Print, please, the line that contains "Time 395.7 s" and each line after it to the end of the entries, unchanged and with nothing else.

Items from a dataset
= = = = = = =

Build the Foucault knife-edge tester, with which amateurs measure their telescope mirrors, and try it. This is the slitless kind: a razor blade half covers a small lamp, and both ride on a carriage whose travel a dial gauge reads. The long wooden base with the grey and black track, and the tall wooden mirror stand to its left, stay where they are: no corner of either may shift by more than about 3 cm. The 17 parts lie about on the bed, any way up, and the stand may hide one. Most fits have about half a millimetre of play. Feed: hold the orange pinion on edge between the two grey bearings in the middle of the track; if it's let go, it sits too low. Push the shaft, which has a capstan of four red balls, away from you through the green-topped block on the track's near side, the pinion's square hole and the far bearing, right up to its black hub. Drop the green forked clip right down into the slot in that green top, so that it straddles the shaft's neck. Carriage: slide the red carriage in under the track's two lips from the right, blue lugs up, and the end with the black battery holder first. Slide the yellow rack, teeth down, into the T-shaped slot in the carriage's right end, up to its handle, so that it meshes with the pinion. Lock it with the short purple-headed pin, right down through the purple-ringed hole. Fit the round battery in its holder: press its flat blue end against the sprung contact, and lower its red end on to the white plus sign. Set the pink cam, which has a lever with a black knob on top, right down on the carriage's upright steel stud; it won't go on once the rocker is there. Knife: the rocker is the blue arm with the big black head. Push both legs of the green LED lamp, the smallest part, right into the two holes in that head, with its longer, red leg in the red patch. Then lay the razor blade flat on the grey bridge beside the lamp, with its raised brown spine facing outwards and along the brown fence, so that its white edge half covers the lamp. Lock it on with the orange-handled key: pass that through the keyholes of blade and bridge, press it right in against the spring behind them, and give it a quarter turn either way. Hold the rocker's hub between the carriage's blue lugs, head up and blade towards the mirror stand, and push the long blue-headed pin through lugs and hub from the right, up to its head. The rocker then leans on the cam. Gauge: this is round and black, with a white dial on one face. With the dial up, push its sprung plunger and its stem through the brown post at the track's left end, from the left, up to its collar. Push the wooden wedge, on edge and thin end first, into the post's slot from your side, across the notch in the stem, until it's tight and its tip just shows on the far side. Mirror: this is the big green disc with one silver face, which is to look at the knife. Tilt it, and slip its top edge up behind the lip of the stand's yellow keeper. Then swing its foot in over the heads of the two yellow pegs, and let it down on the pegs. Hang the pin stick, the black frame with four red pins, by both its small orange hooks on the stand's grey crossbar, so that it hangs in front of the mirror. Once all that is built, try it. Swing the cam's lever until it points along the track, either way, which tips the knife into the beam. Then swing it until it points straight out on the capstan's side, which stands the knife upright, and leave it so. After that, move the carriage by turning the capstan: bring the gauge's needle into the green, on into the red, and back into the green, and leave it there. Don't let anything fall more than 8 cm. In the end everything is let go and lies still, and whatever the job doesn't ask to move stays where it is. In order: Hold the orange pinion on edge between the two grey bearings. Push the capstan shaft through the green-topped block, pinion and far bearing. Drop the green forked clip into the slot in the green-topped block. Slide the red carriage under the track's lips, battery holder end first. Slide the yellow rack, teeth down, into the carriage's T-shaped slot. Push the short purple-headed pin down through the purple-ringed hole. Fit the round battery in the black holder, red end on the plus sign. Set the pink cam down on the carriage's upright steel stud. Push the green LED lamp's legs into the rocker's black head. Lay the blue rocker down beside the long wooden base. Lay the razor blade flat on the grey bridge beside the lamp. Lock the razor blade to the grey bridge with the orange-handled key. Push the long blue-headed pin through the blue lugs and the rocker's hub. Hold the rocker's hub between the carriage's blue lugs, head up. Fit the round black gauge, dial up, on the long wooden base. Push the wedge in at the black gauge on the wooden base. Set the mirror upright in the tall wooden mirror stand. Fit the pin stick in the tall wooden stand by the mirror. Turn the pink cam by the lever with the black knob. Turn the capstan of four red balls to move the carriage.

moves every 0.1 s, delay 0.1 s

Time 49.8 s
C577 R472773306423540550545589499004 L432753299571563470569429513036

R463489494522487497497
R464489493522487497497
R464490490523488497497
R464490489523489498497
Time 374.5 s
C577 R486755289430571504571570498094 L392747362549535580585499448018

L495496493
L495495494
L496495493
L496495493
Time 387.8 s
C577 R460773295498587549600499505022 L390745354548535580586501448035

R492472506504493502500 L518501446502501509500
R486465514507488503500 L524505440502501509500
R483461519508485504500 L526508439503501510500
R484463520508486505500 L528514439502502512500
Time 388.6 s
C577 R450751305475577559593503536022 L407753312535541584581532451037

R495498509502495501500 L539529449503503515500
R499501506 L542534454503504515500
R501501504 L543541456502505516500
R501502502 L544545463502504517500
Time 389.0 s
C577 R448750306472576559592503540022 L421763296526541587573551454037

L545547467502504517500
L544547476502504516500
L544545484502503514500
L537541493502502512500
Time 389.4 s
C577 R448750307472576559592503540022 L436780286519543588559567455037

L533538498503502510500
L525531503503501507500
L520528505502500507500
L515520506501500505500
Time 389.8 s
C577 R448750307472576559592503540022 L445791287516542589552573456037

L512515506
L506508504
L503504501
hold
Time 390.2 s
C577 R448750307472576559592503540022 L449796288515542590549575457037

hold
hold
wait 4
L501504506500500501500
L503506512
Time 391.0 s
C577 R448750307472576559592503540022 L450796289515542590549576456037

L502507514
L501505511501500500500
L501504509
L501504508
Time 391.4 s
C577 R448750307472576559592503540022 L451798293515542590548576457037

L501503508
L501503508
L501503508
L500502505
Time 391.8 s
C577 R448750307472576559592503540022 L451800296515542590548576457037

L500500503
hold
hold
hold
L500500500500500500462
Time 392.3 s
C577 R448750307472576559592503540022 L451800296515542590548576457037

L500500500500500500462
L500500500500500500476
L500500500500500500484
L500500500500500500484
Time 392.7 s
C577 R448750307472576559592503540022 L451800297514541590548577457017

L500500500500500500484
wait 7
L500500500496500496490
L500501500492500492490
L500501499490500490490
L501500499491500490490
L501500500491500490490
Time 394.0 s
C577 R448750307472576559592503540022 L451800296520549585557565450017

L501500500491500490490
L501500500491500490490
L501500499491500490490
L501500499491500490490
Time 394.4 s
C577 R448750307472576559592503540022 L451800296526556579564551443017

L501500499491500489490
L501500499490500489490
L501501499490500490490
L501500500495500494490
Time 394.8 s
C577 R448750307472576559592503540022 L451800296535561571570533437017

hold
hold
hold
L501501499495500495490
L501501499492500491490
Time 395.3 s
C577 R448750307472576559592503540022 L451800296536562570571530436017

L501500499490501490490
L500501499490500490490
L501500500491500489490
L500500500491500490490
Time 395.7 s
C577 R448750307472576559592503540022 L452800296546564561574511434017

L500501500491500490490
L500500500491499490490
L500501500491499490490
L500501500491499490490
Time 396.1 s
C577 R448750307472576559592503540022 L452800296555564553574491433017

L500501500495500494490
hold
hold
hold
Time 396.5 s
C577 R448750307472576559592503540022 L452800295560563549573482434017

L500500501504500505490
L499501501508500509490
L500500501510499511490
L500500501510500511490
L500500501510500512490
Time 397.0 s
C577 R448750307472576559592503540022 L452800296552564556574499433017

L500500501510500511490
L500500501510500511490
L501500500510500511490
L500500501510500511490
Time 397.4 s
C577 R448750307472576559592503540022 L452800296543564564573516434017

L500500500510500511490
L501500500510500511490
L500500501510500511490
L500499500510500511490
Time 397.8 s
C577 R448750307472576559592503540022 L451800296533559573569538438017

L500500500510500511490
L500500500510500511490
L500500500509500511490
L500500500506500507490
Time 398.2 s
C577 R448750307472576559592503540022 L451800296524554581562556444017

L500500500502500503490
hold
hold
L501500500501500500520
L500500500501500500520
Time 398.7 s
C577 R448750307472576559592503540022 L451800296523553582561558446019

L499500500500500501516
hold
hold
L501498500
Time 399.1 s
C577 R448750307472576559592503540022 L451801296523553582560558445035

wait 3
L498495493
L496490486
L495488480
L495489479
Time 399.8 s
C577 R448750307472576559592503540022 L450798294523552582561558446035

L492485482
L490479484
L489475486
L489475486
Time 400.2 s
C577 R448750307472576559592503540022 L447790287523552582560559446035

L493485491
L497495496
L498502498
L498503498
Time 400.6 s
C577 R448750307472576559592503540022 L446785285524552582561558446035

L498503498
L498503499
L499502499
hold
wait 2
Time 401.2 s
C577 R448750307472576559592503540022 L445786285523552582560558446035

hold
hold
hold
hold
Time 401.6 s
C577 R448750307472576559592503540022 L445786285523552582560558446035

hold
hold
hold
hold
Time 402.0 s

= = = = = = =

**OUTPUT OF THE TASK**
Time 395.7 s
C577 R448750307472576559592503540022 L452800296546564561574511434017

L500501500491500490490
L500500500491499490490
L500501500491499490490
L500501500491499490490
Time 396.1 s
C577 R448750307472576559592503540022 L452800296555564553574491433017

L500501500495500494490
hold
hold
hold
Time 396.5 s
C577 R448750307472576559592503540022 L452800295560563549573482434017

L500500501504500505490
L499501501508500509490
L500500501510499511490
L500500501510500511490
L500500501510500512490
Time 397.0 s
C577 R448750307472576559592503540022 L452800296552564556574499433017

L500500501510500511490
L500500501510500511490
L501500500510500511490
L500500501510500511490
Time 397.4 s
C577 R448750307472576559592503540022 L452800296543564564573516434017

L500500500510500511490
L501500500510500511490
L500500501510500511490
L500499500510500511490
Time 397.8 s
C577 R448750307472576559592503540022 L451800296533559573569538438017

L500500500510500511490
L500500500510500511490
L500500500509500511490
L500500500506500507490
Time 398.2 s
C577 R448750307472576559592503540022 L451800296524554581562556444017

L500500500502500503490
hold
hold
L501500500501500500520
L500500500501500500520
Time 398.7 s
C577 R448750307472576559592503540022 L451800296523553582561558446019

L499500500500500501516
hold
hold
L501498500
Time 399.1 s
C577 R448750307472576559592503540022 L451801296523553582560558445035

wait 3
L498495493
L496490486
L495488480
L495489479
Time 399.8 s
C577 R448750307472576559592503540022 L450798294523552582561558446035

L492485482
L490479484
L489475486
L489475486
Time 400.2 s
C577 R448750307472576559592503540022 L447790287523552582560559446035

L493485491
L497495496
L498502498
L498503498
Time 400.6 s
C577 R448750307472576559592503540022 L446785285524552582561558446035

L498503498
L498503499
L499502499
hold
wait 2
Time 401.2 s
C577 R448750307472576559592503540022 L445786285523552582560558446035

hold
hold
hold
hold
Time 401.6 s
C577 R448750307472576559592503540022 L445786285523552582560558446035

hold
hold
hold
hold
Time 402.0 s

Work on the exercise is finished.